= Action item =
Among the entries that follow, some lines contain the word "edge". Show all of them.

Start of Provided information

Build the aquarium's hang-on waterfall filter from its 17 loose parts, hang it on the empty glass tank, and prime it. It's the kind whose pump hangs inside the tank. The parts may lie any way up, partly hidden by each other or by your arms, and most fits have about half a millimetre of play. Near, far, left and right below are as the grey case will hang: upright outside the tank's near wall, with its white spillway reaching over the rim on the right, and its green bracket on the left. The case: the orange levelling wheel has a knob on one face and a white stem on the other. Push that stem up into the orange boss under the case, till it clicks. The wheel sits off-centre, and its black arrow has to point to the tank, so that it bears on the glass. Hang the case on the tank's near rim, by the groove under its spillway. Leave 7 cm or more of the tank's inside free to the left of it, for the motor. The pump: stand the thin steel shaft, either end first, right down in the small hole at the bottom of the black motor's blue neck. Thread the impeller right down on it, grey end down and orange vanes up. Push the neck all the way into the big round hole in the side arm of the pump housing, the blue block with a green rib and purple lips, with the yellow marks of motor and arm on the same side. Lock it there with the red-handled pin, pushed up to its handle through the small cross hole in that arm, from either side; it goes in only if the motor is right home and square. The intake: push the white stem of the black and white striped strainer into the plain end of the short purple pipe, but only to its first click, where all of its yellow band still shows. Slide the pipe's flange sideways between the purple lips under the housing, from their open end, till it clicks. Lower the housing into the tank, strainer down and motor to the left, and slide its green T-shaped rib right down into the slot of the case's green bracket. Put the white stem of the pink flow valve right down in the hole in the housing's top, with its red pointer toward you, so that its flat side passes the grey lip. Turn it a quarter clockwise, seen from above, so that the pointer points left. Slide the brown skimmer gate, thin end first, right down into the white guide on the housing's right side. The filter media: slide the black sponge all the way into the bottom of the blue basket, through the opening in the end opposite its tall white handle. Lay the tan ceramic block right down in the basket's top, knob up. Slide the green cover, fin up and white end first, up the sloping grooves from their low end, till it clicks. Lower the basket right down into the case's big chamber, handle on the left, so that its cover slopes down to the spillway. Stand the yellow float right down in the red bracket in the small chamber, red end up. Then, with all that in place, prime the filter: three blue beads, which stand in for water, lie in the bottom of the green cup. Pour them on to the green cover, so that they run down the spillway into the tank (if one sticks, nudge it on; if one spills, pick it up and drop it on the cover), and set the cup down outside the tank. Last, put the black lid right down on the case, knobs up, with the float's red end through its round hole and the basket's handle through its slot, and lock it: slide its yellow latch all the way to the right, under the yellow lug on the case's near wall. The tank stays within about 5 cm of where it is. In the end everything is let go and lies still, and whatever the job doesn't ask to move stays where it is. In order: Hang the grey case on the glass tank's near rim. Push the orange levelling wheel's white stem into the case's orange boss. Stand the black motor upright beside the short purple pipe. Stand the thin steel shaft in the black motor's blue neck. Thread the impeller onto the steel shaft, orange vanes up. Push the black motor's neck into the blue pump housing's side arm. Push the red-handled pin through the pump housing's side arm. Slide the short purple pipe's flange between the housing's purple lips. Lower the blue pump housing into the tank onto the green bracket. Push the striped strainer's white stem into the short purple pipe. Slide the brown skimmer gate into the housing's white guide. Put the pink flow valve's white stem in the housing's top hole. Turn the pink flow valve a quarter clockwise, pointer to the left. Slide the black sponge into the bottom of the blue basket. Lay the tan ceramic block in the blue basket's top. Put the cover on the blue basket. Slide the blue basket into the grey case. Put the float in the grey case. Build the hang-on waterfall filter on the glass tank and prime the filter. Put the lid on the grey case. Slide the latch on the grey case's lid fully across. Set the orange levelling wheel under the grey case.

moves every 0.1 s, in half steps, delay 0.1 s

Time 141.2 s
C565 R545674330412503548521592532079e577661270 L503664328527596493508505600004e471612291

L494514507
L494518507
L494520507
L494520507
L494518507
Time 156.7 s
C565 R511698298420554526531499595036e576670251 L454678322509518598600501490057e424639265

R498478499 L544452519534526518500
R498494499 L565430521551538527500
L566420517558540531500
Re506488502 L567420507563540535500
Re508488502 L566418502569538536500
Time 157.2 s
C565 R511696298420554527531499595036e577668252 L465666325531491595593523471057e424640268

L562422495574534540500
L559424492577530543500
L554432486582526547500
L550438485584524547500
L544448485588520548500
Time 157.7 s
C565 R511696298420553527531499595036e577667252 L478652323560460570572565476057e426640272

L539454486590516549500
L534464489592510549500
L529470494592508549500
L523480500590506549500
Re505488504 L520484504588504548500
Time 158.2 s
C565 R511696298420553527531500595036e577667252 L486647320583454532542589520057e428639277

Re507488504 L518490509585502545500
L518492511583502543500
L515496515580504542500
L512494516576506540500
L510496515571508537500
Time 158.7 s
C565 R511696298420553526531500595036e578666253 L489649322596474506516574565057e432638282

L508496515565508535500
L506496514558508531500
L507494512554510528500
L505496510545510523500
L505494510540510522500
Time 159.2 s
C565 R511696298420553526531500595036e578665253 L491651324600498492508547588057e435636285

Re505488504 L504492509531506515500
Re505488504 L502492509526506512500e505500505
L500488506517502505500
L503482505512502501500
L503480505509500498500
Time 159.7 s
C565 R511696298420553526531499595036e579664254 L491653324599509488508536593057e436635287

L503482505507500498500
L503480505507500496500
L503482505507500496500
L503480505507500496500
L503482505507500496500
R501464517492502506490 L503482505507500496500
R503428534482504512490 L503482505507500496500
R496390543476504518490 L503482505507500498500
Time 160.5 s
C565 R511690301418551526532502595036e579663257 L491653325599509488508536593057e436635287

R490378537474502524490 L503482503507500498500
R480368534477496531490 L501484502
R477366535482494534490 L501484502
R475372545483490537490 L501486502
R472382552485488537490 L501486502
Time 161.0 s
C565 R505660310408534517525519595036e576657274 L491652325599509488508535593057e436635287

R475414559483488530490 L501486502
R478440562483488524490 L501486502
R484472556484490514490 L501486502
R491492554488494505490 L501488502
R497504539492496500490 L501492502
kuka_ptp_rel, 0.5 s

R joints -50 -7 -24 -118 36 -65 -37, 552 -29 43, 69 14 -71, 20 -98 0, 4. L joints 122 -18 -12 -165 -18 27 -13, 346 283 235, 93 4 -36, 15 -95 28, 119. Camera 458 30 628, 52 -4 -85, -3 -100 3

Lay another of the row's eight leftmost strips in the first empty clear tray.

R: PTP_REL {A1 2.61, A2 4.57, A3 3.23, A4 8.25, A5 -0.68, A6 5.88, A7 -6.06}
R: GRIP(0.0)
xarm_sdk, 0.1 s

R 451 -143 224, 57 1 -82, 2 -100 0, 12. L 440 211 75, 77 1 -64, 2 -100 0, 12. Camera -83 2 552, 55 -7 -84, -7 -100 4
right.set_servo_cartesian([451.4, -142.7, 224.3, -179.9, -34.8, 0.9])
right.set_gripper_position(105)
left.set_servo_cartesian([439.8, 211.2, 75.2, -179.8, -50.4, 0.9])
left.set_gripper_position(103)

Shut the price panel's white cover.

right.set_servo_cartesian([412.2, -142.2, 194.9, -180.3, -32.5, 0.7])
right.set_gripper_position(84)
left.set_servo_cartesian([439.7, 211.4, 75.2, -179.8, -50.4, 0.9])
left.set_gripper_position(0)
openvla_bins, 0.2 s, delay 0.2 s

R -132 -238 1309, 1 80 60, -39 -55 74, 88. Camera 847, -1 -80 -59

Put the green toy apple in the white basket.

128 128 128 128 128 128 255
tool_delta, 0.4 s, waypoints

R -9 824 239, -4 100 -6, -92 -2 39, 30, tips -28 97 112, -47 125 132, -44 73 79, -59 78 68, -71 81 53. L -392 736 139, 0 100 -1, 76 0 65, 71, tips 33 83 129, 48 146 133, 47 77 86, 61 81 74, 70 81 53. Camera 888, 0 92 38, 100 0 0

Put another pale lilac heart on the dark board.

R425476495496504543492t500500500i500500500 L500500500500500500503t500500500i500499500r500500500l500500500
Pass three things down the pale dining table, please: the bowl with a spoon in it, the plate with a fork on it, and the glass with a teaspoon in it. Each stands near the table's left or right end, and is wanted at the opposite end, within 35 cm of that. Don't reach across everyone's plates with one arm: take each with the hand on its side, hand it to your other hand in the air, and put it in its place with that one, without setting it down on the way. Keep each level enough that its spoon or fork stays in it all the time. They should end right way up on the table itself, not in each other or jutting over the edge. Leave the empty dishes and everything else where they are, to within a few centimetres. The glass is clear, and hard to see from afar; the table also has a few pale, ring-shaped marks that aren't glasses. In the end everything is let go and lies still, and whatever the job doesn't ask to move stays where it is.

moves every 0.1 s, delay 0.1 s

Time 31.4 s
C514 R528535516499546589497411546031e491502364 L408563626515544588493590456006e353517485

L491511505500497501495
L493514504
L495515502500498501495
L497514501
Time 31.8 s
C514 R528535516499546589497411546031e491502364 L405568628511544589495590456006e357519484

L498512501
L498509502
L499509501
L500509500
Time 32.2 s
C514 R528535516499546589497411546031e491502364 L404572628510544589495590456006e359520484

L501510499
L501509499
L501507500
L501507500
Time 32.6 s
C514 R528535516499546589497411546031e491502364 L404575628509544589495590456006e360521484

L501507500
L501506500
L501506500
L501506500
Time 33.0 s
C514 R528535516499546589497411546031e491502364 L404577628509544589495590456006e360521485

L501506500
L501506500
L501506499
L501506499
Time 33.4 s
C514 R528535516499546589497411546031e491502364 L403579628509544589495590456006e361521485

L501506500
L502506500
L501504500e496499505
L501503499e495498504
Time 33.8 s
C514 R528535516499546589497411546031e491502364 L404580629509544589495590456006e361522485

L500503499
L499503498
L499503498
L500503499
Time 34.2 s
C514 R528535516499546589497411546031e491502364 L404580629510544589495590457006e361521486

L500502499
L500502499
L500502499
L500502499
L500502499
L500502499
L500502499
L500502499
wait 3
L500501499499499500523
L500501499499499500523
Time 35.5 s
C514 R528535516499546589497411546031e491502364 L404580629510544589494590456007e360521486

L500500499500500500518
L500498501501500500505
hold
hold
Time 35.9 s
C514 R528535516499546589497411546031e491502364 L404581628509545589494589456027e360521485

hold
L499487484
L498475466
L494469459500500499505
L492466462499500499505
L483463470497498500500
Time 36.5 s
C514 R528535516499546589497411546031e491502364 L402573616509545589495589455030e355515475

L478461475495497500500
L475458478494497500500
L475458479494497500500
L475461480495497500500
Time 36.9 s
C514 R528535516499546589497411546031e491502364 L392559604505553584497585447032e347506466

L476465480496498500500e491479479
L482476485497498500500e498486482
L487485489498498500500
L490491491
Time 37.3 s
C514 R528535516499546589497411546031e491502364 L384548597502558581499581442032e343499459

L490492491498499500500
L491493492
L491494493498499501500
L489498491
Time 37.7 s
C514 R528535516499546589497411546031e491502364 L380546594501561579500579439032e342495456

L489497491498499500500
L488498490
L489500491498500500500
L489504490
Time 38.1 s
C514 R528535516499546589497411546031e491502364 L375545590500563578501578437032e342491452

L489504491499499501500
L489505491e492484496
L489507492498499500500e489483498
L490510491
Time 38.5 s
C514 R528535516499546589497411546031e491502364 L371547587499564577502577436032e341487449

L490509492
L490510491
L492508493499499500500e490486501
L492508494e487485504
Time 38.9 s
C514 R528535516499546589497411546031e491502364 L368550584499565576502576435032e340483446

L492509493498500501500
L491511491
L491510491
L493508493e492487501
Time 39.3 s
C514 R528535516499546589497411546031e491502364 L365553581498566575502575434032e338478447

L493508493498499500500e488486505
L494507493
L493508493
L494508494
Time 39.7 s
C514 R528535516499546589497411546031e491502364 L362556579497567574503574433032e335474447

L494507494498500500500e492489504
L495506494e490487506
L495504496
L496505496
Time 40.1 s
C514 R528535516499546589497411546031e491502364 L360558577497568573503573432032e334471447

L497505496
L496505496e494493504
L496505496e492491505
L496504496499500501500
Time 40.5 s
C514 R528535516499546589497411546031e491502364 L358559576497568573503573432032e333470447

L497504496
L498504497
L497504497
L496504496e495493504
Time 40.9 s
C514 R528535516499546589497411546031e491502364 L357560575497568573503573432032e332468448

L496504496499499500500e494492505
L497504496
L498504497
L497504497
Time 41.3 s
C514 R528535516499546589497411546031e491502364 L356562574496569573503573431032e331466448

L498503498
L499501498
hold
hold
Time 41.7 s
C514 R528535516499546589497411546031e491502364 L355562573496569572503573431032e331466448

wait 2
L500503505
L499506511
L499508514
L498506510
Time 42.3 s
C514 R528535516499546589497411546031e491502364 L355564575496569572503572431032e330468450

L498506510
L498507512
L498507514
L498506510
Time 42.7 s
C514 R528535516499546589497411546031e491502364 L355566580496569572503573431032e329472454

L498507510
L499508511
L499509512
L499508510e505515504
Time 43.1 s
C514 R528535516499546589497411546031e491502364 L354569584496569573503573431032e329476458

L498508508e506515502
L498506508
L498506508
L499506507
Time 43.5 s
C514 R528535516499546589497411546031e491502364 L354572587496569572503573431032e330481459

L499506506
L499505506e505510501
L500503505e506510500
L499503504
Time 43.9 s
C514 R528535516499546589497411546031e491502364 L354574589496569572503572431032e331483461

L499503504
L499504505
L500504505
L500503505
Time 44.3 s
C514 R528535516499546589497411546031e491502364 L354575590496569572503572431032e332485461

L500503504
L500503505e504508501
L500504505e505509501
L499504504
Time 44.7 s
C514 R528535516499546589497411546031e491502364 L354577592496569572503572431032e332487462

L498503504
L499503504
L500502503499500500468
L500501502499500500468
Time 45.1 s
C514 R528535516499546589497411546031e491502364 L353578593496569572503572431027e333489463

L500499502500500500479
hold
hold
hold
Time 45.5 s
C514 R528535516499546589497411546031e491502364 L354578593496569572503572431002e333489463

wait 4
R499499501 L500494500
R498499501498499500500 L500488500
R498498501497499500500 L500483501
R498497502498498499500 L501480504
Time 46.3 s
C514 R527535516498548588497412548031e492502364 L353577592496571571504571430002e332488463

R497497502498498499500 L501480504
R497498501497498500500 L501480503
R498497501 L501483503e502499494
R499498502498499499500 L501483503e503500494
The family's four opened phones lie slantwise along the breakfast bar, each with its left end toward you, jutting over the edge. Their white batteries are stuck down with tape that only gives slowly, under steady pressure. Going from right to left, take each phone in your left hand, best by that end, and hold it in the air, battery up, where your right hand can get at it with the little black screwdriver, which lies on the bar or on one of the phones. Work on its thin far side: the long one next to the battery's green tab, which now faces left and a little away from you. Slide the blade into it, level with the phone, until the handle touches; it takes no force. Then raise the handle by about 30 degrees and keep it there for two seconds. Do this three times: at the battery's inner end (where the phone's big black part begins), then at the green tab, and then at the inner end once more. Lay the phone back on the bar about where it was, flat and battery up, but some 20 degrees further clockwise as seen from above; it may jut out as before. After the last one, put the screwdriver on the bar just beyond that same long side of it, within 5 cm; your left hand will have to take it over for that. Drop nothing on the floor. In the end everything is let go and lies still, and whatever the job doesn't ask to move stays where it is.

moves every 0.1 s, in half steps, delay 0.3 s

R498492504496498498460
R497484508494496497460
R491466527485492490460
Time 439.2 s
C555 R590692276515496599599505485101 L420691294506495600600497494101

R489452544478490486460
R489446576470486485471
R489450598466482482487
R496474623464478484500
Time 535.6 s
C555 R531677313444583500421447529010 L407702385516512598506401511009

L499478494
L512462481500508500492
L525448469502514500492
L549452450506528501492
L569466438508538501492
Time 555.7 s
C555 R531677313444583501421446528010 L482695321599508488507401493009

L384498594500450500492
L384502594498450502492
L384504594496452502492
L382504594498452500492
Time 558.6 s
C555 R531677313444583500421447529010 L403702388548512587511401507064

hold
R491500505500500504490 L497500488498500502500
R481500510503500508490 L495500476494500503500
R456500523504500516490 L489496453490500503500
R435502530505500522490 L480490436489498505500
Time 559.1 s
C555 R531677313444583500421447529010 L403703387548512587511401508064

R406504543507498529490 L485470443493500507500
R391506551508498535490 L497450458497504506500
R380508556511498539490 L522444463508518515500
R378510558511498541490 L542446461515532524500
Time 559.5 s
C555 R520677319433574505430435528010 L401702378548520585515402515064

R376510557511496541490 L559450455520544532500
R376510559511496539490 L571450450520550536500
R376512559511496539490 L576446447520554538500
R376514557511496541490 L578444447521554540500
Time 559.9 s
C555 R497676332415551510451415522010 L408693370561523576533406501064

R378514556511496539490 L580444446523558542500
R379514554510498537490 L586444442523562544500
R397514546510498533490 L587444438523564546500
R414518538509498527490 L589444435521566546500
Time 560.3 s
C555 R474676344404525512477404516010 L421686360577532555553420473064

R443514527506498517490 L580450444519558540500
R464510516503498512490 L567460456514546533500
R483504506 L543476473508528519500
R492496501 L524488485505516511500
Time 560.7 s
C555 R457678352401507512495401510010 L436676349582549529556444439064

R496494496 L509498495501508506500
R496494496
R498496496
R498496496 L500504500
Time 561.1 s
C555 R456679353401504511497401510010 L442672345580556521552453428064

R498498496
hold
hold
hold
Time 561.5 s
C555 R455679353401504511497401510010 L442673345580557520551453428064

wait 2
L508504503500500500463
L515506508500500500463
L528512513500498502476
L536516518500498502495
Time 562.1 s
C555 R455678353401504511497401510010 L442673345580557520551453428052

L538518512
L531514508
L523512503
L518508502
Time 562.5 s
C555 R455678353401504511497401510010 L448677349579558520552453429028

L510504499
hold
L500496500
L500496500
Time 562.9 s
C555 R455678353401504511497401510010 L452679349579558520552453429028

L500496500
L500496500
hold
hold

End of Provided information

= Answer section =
Pass three things down the pale dining table, please: the bowl with a spoon in it, the plate with a fork on it, and the glass with a teaspoon in it. Each stands near the table's left or right end, and is wanted at the opposite end, within 35 cm of that. Don't reach across everyone's plates with one arm: take each with the hand on its side, hand it to your other hand in the air, and put it in its place with that one, without setting it down on the way. Keep each level enough that its spoon or fork stays in it all the time. They should end right way up on the table itself, not in each other or jutting over the edge. Leave the empty dishes and everything else where they are, to within a few centimetres. The glass is clear, and hard to see from afar; the table also has a few pale, ring-shaped marks that aren't glasses. In the end everything is let go and lies still, and whatever the job doesn't ask to move stays where it is.
The family's four opened phones lie slantwise along the breakfast bar, each with its left end toward you, jutting over the edge. Their white batteries are stuck down with tape that only gives slowly, under steady pressure. Going from right to left, take each phone in your left hand, best by that end, and hold it in the air, battery up, where your right hand can get at it with the little black screwdriver, which lies on the bar or on one of the phones. Work on its thin far side: the long one next to the battery's green tab, which now faces left and a little away from you. Slide the blade into it, level with the phone, until the handle touches; it takes no force. Then raise the handle by about 30 degrees and keep it there for two seconds. Do this three times: at the battery's inner end (where the phone's big black part begins), then at the green tab, and then at the inner end once more. Lay the phone back on the bar about where it was, flat and battery up, but some 20 degrees further clockwise as seen from above; it may jut out as before. After the last one, put the screwdriver on the bar just beyond that same long side of it, within 5 cm; your left hand will have to take it over for that. Drop nothing on the floor. In the end everything is let go and lies still, and whatever the job doesn't ask to move stays where it is.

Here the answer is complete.